Gorzowianki zwycięstwem 67:63 nad Widzewem Łódź kończą rundę zasadniczą Ford Germaz Ekstraklasy. Teraz przed nami walka z Wisłą Can-Pack Kraków.
Sam wynik jest bardzo mylny. Przez całe spotkanie wyraźnie prowadziły zawodniczki KSSSE AZS PWSZ Gorzów. Dopiero w końcówce szaleńcze akcje widzewianek sprawiły, że prowadzenie gorzowskich akademiczek zmalało. - Popełniliśmy w końcówce kilka prostych błędów.

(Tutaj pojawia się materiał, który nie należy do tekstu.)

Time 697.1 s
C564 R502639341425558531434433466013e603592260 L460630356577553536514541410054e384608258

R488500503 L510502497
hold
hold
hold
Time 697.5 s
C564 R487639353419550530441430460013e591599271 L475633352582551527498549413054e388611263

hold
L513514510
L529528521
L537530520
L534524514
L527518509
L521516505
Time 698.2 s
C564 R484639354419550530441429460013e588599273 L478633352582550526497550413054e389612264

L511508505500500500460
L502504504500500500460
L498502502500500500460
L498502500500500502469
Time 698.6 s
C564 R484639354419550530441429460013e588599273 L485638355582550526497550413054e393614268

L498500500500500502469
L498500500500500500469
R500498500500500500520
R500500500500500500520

Niepotrzebnie zamiast grać długie akcje chcieliśmy szybko zdobywać punkty. Niemniej jednak byłem przez cały mecz tego zwycięstwa. Było nam ono potrzebne, gdyż po kilku słabszych meczach chcieliśmy znów zejść z parkietu w roli zwycięzcy - powiedział po meczu trener Dariusz Maciejewski.

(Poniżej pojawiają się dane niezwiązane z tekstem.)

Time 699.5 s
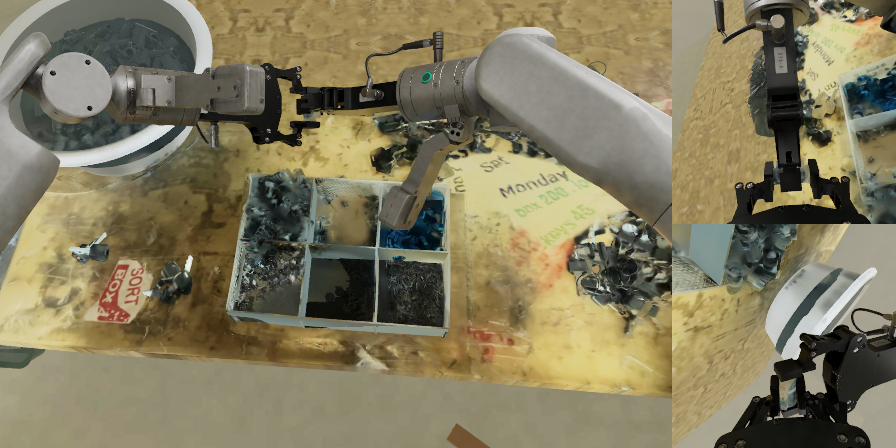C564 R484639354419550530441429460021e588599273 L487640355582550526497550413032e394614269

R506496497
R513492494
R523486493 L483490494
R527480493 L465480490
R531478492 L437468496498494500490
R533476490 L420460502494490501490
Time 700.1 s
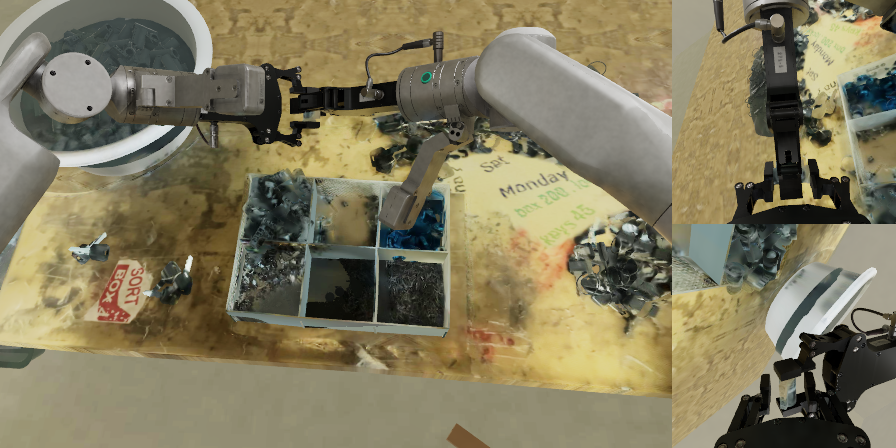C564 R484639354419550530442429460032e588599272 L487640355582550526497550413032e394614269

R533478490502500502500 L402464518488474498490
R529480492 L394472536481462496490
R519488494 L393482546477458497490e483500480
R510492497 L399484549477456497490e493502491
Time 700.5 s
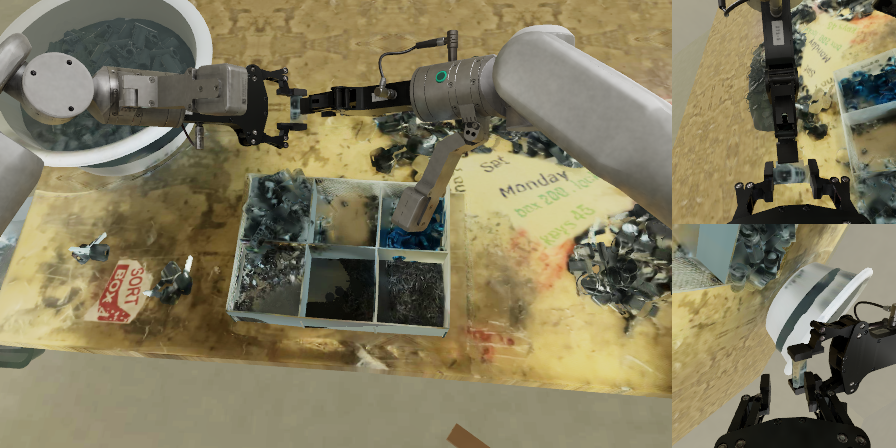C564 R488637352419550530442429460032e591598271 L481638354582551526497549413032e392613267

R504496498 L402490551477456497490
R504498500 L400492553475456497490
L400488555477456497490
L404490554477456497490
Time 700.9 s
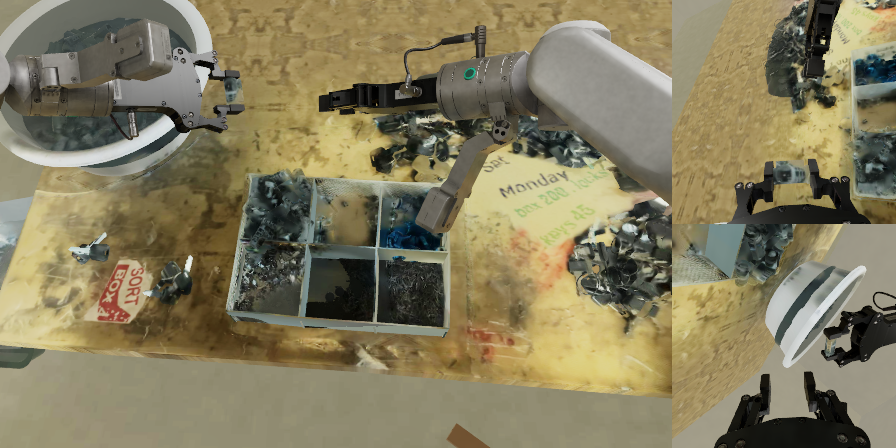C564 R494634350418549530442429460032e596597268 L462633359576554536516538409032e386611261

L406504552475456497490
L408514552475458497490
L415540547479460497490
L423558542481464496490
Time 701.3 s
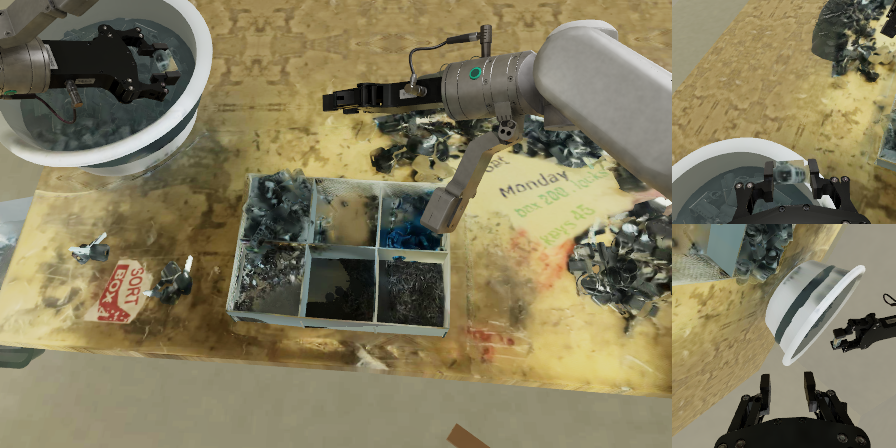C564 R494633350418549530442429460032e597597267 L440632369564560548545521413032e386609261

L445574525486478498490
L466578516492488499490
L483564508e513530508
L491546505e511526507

Mecz w Łodzi double-double uzyskała Sybil Dosty, która do 10 punktów zebrała aż 15 piłek. Bardzo bliskie powtórzenia takiego wyczyny były Agnieszka Makowska (19 pkt. I 9 zb.) oraz Chineze Nwagbo (14 pkt. I 9 zb.)

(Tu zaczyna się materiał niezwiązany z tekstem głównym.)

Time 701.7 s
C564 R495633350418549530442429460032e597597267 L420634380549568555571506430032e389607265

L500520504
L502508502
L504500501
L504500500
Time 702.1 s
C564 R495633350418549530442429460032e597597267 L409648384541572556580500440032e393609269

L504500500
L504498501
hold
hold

Teraz przed naszymi zawodniczkami kolejna dwutygodniowa przerwa. Na parkiet powrócimy najprawdopodobniej 4 i 5 marca, kiedy to zmierzymy się w dwóch pierwszych meczach ćwierćfinału z trzecią w tabeli Wisłą Can-Pack Kraków. Mecze te miały się odbyć 2 i 3 marca, jednak hala Wisły w tym czasie jest zajęta i krakowscy działacze poprosili o zmianę terminu.